Çok yönlü münasebetler, devletlerin idari yönetim alanlarını birbirleri ile bağımlı hatta hepsini küresel nitelikte sektörlere her türlü dolaylı vasıtalar ile adeta mecbur kıldı. Onun için bugün her hangi bir noktadaki beklenen, muhtemel ya da ani bir gelişme salt günün değil, geçmişin izleriyle de kurumlar ve bireyleri etkileyebiliyor. Ukrayna-Rusya arasında yaşanıyor görüntüsündeki çatışmaların devamı örtülü bir Nato-Avrupa Birliği kaynaklı siyaset ürünü + Rusya Federasyonu tarafından ısrarla “özel askeri operasyon” tanımı, arka fondaki küresel zımni mutabakatı göz ardı edemez.
Uluslararası finans münasebetlerini de düzenlemek üzere 1944 yılında Bretton Woods Anlaşmasında Uluslararası Para Fonu(IMF) ile birlikte kurulan Uluslararası İmar ve Kalkınma Bankası(IBRD), Dünya Bankasının ana borç veren kuruluşudur. Daha istikrarlı ve müreffeh bir küresel ekonomi yaratmayı hedefler. Soğuk savaş döneminde ülkeler ekonomilerinde kamu ağırlıklı ve karma ekonomik sistemlerin yaygın olduğu modeller zamanla özel sektör yapılanmalarını devreye almaya başladı. Uluslararası Finans Kurumu(IFC), 1956 yılında Dünya Bankası Gurubu’nun özel sektör kolu olarak kuruldu.
Türkiye Cumhuriyeti’nin en uzun sınırına sahip komşusu Suriye halkı ile tarihi bağları olup, elli beş seneye yakın Esad Ailesinin Türkiye Cumhuriyetine dostane olmaksızın hüküm sürdüğü uzun bir dönemin sona ermesi, iki ülke halkları üzerindeki ipotek ve vesayetlerin kalkacağı, bölgenin rahatlamasına dönük yeni fırsatları aralamıştır.
Genellikle içinde bulunulan dönemdeki belirsizlik ortamında akla ilk gelen kaygı ve komplo ikliminin her hal ve şart için olumsuz olmadığı, popüler son dakika haberciliği ve sosyal medya karmaşası haricindeki sağduyu ve sükunet ortamında olumlu beklentilerin de yer aldığı şeklindedir.

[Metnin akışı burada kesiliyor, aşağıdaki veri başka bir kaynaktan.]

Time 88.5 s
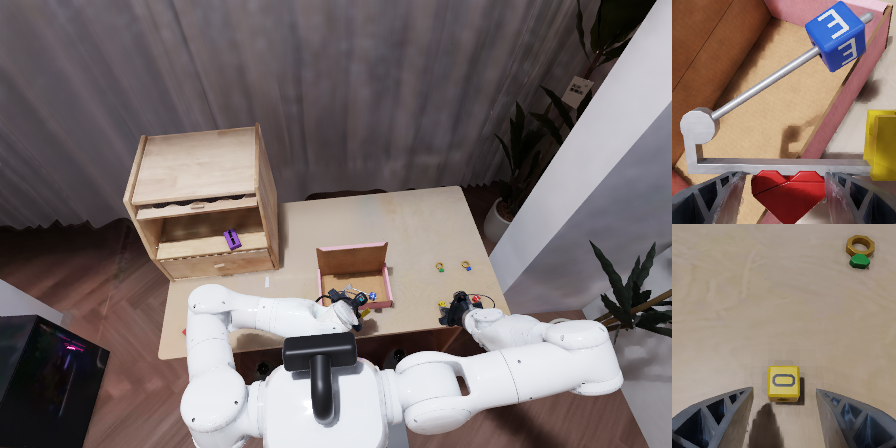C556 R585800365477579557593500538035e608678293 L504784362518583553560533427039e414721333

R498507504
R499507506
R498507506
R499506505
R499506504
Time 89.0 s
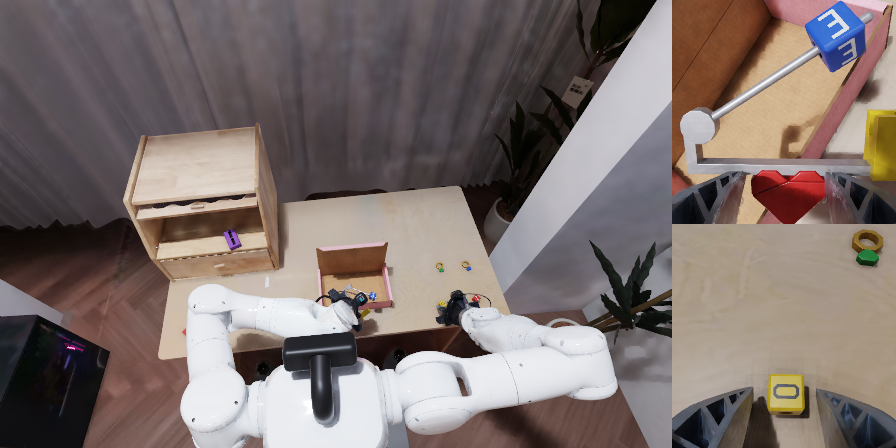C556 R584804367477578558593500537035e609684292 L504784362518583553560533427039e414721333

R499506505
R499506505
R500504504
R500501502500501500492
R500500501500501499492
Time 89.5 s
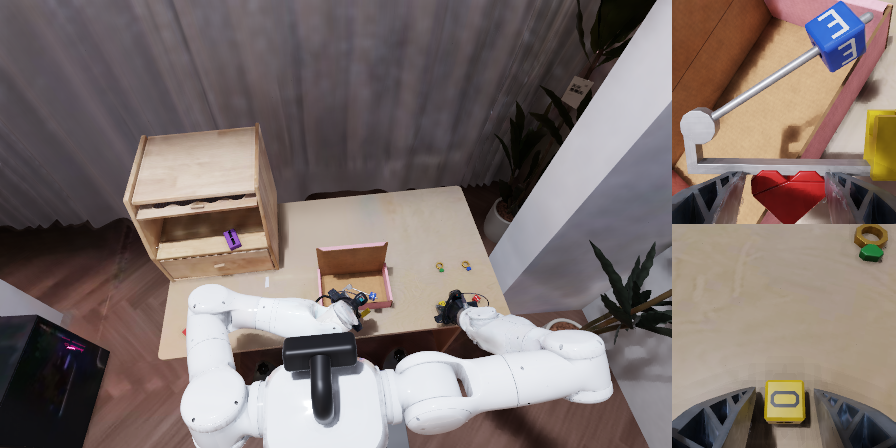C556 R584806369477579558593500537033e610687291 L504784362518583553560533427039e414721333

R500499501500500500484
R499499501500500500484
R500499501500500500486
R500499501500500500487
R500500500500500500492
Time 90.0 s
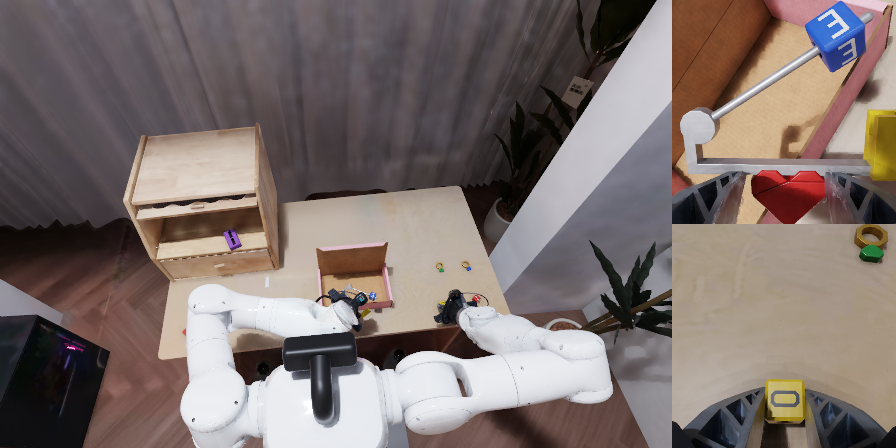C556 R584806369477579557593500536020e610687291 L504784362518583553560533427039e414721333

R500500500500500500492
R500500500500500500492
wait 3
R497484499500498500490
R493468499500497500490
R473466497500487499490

Geçen ay içerisinde Başkan Trump’ın Körfez Ülkelerini ziyareti sırasındaki görüşmeleri sonrasında, Dünya Bankasından yapılan açıklamada 12 Mayıs itibarı ile Suriye’nin, Uluslararası Kalkınma Birliğine(İDA) yaklaşık 15.5 milyon dolarlık borcunun ödendiği bildirildi. Borçların S. Arabistan ve Katar tarafından ödendiği aktarılan açıklamada, Suriye’nin İDA kredilerine ilişkin bir borcu kalmadığı belirtildi.
Ayrıca Uluslararası Finans Kurumu(IFC) Türkiye ve Orta Asya Direktörü Wiebke Schloemer, Türkiye’nin küresel ticaretteki aktif katılımını vurgularken, Küresel Ticaret Finansmanı Programı(GTFP) açısından 4. büyüklükte olduğu, özellikle dalgalı dönemlerde programa katılımından dolayı önemli ölçüde fayda sağladığıdır.
Başta ekonomik olmak üzere diğer alanlardaki münasebetlerin değişebilen siyasi akışında bölgesel görüntüleri ortaya çıkan muhtelif unsurları ile tarif edilir. Veri zaman içerisinde adım adım yol alan, gündemi meşgul eden bu kabil farklı bileşenlerin eninde sonunda, uluslararası havzada küresel kimliğe bürünmesi olağandır.